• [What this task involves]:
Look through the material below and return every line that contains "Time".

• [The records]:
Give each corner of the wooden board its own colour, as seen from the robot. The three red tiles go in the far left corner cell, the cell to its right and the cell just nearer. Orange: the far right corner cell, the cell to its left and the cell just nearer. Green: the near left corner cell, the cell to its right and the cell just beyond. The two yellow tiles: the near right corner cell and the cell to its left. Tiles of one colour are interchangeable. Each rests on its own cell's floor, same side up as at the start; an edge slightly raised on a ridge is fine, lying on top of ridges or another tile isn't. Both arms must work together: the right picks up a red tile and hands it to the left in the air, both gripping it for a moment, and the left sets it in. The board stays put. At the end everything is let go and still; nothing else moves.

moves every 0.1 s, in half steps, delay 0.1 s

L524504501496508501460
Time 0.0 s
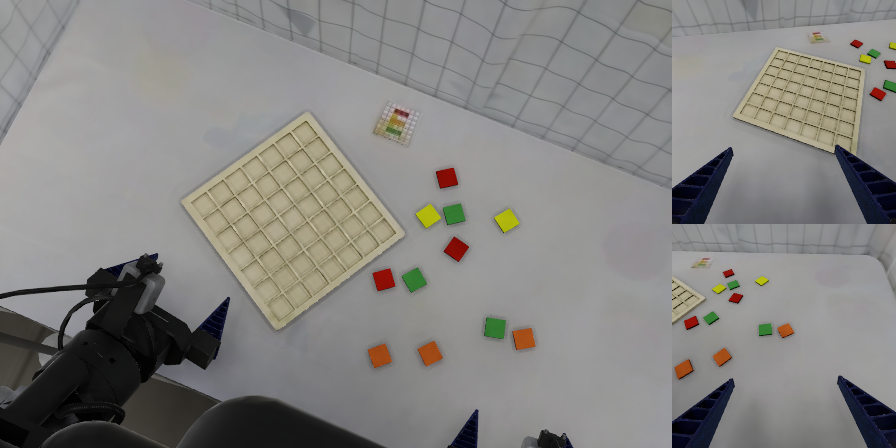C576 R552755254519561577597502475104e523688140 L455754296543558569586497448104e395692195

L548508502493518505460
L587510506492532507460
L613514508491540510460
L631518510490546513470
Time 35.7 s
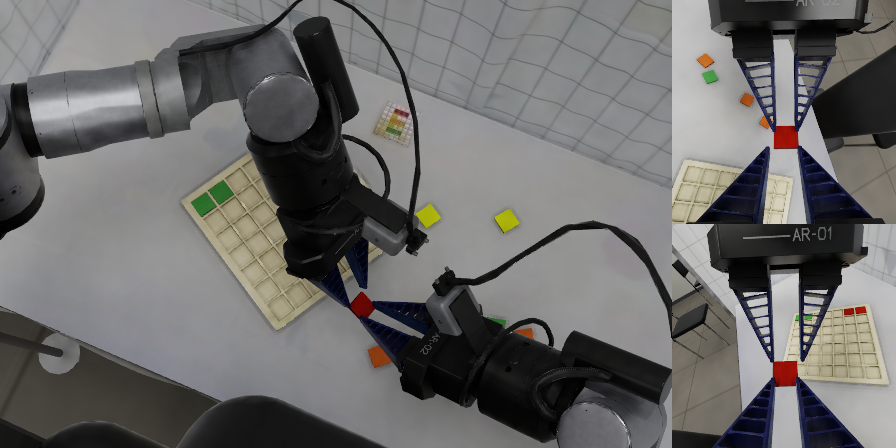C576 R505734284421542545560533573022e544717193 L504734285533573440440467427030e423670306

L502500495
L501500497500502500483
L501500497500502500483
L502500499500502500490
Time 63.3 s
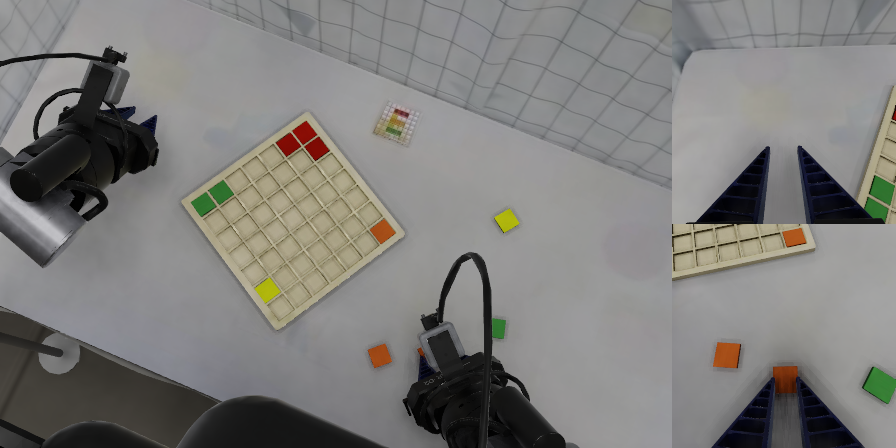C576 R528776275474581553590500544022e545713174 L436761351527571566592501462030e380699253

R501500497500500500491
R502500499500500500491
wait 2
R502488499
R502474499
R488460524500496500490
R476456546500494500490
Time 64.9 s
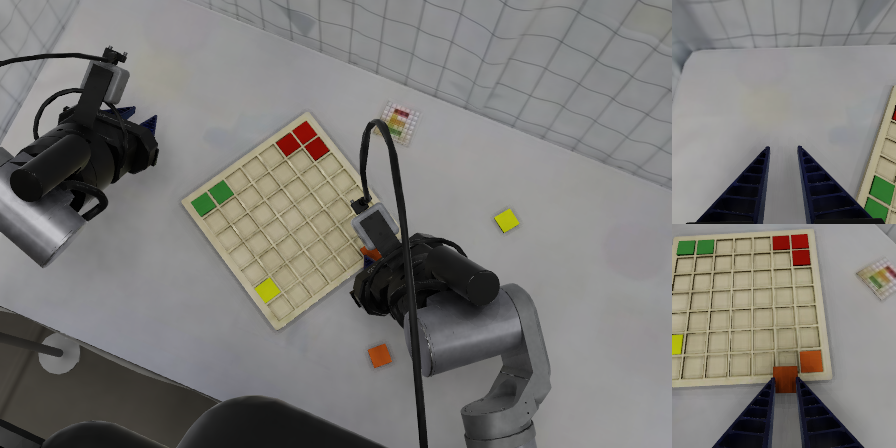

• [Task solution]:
Time 0.0 s
Time 35.7 s
Time 63.3 s
Time 64.9 s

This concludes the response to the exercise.